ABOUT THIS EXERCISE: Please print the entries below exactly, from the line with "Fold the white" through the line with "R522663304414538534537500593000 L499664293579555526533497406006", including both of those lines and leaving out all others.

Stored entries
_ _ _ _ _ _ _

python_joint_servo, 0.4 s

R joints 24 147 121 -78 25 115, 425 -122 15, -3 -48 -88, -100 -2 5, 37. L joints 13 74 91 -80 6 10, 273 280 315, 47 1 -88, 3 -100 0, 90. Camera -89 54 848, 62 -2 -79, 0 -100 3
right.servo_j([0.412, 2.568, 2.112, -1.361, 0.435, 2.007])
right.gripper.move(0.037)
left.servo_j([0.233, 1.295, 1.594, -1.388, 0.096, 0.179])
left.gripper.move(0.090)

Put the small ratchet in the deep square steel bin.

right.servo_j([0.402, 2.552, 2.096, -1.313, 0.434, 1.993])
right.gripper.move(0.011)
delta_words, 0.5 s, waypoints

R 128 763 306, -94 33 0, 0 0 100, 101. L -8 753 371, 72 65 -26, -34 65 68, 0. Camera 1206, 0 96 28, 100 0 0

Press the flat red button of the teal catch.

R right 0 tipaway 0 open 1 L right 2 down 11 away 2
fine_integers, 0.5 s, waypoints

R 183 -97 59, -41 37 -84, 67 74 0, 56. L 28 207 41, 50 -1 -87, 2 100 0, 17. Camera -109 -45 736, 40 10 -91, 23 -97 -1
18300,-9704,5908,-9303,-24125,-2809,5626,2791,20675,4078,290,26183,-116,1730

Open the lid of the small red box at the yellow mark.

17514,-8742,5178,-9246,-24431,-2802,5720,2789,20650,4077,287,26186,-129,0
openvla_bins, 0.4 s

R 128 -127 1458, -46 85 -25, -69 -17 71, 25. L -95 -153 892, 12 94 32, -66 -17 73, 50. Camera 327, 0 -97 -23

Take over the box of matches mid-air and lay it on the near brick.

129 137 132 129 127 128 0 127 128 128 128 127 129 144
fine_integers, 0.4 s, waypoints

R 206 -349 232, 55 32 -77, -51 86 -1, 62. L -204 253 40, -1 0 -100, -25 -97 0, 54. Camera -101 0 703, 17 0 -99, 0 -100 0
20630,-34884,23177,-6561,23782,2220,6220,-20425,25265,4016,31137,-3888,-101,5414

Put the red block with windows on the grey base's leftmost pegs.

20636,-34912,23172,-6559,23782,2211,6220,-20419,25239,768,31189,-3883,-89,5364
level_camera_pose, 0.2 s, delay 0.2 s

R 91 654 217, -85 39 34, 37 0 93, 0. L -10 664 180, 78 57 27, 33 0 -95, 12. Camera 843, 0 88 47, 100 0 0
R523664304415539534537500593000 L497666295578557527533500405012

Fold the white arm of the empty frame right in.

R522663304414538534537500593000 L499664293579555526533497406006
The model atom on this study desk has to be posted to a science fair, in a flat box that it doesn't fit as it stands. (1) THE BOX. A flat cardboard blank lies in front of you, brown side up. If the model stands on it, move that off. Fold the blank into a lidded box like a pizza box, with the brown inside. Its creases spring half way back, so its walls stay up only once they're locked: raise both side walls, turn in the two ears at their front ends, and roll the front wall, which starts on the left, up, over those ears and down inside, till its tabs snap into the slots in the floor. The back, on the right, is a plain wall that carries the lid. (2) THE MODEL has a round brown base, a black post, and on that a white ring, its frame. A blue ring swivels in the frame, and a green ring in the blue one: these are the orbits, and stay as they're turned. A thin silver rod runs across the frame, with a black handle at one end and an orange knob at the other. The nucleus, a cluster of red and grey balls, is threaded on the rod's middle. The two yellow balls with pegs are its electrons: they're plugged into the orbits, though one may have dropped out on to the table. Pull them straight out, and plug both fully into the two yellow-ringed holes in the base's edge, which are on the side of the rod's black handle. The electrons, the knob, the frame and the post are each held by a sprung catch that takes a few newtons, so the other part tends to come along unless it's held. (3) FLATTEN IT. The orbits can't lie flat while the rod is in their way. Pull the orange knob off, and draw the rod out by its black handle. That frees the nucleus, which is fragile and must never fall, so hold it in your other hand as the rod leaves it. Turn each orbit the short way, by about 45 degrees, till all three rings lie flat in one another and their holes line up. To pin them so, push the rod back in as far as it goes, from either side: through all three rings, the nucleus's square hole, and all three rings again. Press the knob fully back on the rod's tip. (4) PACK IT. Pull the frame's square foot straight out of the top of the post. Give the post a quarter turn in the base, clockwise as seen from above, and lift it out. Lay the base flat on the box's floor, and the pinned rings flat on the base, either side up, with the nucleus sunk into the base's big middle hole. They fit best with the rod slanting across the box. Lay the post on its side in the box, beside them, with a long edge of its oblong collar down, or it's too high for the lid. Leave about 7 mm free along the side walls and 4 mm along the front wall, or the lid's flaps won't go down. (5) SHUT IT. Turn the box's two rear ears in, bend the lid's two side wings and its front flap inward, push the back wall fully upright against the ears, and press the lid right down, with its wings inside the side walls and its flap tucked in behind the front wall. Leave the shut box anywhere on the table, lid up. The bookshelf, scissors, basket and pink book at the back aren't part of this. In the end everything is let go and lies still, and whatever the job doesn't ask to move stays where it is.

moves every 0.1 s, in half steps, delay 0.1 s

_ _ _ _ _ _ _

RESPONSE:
Fold the white arm of the empty frame right in.

R522663304414538534537500593000 L499664293579555526533497406006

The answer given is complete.